Prove the identity $\frac{\cos 2 x}{\sin ^{2} x+\frac{1}{2} \sin 2 x}=\cot x-1$
Therefore, we have shown that the LHS of the equation is equal to the RHS, which is $\cot x - 1$. Hence, the identity $\frac{\cos 2 x}{\sin ^{2} x+\frac{1}{2} \sin 2 x}=\cot x-1$ is proven.
Step 1 :First, we need to understand the problem.
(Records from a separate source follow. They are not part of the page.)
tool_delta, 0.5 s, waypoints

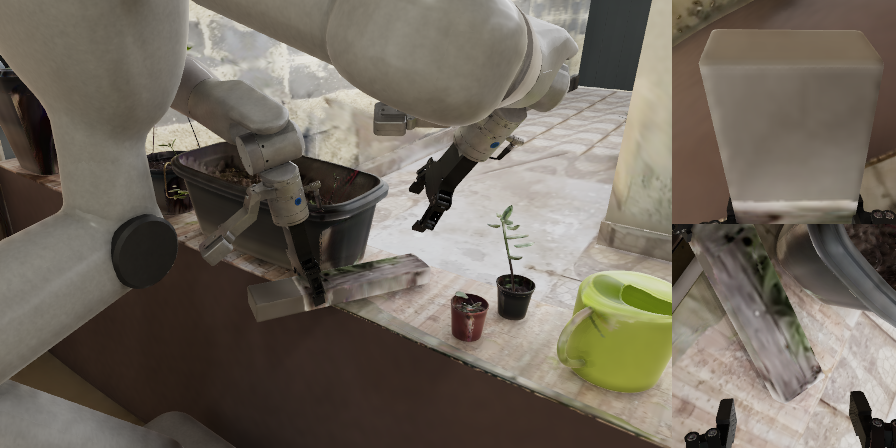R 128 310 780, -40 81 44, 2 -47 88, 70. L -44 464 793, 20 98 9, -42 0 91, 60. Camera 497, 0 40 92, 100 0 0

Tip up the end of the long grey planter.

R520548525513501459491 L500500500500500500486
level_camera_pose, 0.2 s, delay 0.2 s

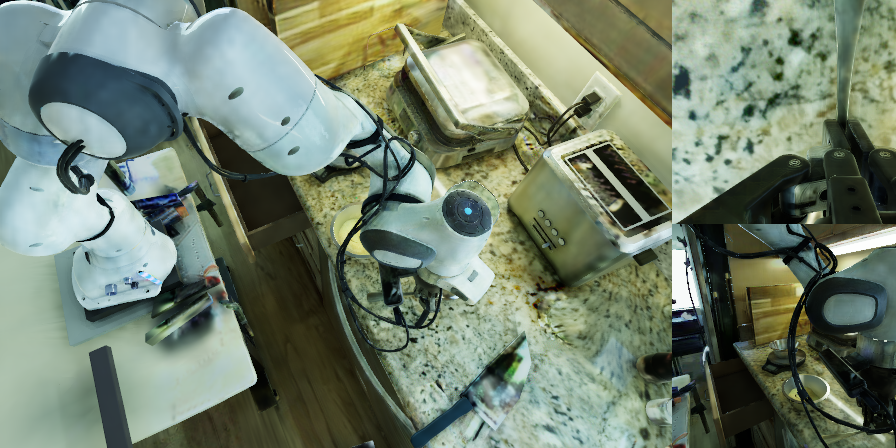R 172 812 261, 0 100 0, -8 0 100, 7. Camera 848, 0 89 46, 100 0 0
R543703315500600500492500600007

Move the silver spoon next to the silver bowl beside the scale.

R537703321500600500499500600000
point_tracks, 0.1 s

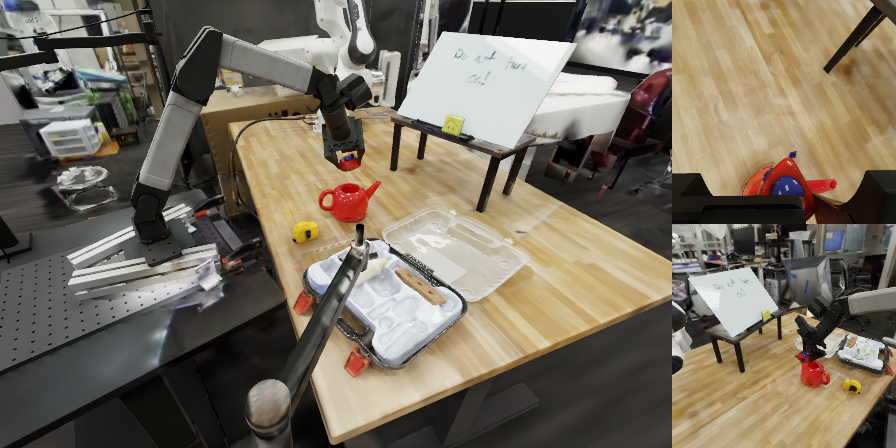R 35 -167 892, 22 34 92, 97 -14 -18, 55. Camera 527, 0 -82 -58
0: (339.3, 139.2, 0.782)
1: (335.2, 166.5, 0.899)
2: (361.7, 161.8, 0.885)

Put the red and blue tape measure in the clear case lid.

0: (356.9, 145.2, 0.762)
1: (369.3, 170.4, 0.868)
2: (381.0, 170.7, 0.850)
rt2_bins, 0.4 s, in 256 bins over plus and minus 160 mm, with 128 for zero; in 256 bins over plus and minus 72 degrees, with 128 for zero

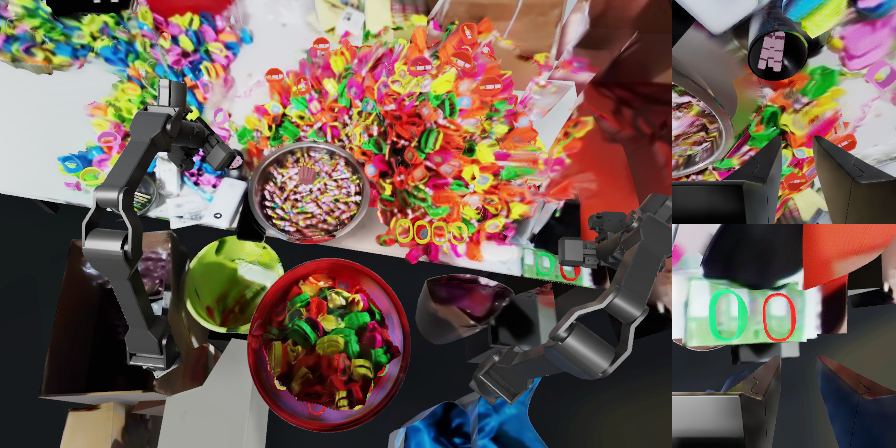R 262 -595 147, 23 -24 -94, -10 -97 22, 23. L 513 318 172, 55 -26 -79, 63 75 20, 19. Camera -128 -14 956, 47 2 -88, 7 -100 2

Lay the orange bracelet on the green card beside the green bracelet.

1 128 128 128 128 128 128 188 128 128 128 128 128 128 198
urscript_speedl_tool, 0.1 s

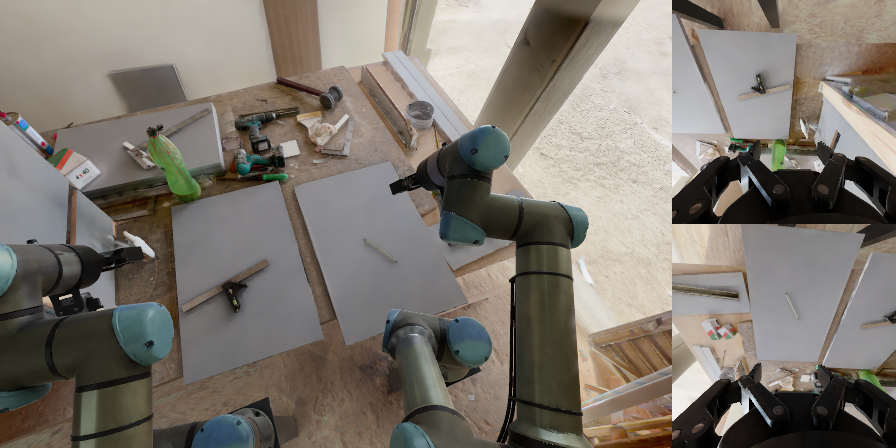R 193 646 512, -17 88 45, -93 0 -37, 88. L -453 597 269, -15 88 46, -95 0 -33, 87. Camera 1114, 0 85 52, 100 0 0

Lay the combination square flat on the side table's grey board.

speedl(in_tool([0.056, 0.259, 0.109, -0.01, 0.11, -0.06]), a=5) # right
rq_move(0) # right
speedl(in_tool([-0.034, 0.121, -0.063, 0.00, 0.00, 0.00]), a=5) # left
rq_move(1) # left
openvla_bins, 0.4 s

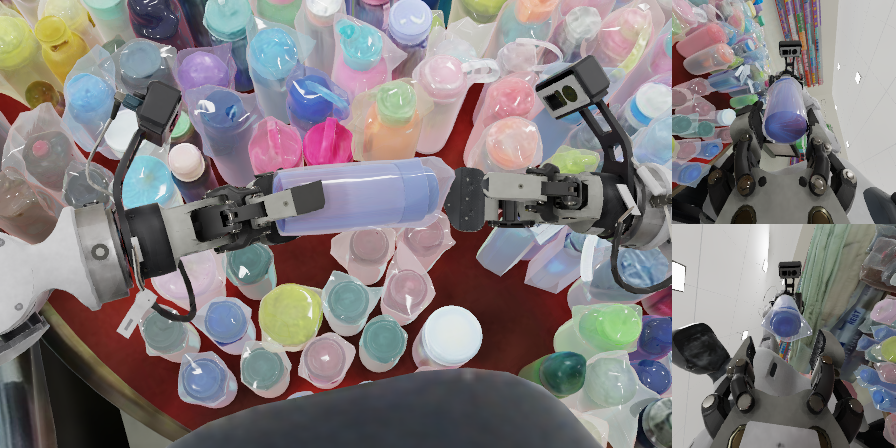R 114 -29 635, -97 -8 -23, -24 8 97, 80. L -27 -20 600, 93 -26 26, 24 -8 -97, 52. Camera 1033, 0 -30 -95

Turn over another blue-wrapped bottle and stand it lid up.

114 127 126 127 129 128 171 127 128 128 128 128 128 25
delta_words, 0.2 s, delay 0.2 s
We are asked to prove the identity $\frac{\cos 2 x}{\sin ^{2} x+\frac{1}{2} \sin 2 x}=\cot x-1$. This means we need to show that the left-hand side (LHS) of the equation is equal to the right-hand side (RHS).
Step 2 :Let's start with the LHS of the equation, $\frac{\cos 2 x}{\sin ^{2} x+\frac{1}{2} \sin 2 x}$. We can simplify this expression by using the double angle formula for cosine, which is $\cos 2x = \cos^2 x - \sin^2 x$.
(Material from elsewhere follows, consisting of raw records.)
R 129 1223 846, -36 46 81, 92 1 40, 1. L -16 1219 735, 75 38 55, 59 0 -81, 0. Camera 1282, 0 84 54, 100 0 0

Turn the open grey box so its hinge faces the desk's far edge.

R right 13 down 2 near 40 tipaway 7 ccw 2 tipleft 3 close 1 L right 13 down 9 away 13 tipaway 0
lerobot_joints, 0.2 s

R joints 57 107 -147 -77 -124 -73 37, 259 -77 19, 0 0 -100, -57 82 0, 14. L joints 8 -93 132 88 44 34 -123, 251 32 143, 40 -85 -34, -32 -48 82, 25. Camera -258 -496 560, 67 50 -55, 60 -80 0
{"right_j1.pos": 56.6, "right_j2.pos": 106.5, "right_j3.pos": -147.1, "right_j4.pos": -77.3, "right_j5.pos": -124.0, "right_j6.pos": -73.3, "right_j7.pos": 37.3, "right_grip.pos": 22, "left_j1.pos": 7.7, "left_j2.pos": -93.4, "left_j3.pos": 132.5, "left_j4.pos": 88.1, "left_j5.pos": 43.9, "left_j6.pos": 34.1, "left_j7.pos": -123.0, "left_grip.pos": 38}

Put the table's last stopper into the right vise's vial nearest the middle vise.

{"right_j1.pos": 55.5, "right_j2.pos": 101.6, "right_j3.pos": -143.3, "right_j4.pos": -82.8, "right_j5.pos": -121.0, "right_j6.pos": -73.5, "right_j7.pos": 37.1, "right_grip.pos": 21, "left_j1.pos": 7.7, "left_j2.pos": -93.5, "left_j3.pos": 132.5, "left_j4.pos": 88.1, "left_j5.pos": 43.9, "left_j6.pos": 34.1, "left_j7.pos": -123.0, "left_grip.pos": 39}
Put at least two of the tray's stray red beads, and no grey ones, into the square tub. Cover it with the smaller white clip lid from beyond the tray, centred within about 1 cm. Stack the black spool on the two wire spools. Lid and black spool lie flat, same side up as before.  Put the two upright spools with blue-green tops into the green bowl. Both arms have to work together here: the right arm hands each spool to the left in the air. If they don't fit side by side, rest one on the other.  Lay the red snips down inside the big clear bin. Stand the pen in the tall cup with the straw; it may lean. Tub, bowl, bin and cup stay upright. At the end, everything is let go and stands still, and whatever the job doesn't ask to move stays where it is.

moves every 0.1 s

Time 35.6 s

Step 3 :Substitute $\cos 2x$ with $\cos^2 x - \sin^2 x$ in the LHS, we get $\frac{\cos^2 x - \sin^2 x}{\sin ^{2} x+\frac{1}{2} \sin 2 x}$.
Step 4 :Next, we can simplify the denominator by using the double angle formula for sine, which is $\sin 2x = 2\sin x\cos x$. Substitute $\sin 2x$ with $2\sin x\cos x$ in the denominator, we get $\frac{\cos^2 x - \sin^2 x}{\sin ^{2} x+\sin x\cos x}$.
Step 5 :We can further simplify the expression by dividing both the numerator and the denominator by $\sin^2 x$. We get $\frac{\cot^2 x - 1}{1+\cot x}$.
Step 6 :The expression $\frac{\cot^2 x - 1}{1+\cot x}$ can be rewritten as $\cot x - 1$ by using the method of partial fraction decomposition.
Step 7 :Therefore, we have shown that the LHS of the equation is equal to the RHS, which is $\cot x - 1$. Hence, the identity $\frac{\cos 2 x}{\sin ^{2} x+\frac{1}{2} \sin 2 x}=\cot x-1$ is proven.